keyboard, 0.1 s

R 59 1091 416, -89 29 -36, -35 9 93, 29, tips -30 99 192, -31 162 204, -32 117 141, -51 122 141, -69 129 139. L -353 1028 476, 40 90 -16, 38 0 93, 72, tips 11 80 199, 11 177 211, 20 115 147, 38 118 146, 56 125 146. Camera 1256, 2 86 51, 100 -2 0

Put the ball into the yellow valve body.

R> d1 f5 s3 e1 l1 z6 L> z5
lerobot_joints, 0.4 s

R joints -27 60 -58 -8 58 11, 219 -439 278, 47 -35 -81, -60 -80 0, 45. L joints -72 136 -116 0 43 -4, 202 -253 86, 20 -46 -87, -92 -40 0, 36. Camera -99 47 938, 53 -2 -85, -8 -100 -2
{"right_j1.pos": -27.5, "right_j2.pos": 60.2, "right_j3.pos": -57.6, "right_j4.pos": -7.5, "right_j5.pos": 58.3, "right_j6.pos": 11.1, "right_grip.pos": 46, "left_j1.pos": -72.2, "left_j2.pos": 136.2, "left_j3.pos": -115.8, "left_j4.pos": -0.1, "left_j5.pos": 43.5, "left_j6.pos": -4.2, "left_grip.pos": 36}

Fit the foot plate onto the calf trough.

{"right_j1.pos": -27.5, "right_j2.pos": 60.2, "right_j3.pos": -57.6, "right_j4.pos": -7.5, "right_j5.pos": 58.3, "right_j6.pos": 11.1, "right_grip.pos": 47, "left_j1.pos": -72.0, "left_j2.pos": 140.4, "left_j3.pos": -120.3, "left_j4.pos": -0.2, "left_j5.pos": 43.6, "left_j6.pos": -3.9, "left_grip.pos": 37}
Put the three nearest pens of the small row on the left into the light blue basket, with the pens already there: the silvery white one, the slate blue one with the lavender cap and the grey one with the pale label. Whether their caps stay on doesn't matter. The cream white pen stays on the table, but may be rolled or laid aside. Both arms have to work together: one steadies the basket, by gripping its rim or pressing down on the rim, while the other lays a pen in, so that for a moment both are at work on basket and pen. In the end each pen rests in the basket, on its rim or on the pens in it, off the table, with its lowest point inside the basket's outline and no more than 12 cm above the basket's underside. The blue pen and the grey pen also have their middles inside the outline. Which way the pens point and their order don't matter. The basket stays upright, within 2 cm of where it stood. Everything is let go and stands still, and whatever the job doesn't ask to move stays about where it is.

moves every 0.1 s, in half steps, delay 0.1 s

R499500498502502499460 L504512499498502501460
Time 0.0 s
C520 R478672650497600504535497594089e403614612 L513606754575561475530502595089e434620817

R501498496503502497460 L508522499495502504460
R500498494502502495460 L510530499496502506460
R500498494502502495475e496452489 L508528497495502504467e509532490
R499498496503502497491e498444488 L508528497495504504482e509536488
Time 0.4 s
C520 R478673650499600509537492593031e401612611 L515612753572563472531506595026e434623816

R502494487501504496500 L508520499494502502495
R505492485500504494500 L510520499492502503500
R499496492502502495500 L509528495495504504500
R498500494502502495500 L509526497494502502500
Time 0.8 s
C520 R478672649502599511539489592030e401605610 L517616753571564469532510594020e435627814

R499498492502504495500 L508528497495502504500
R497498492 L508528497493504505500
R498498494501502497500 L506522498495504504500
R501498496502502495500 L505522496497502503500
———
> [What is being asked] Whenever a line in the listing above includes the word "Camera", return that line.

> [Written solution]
R 59 1091 416, -89 29 -36, -35 9 93, 29, tips -30 99 192, -31 162 204, -32 117 141, -51 122 141, -69 129 139. L -353 1028 476, 40 90 -16, 38 0 93, 72, tips 11 80 199, 11 177 211, 20 115 147, 38 118 146, 56 125 146. Camera 1256, 2 86 51, 100 -2 0
R joints -27 60 -58 -8 58 11, 219 -439 278, 47 -35 -81, -60 -80 0, 45. L joints -72 136 -116 0 43 -4, 202 -253 86, 20 -46 -87, -92 -40 0, 36. Camera -99 47 938, 53 -2 -85, -8 -100 -2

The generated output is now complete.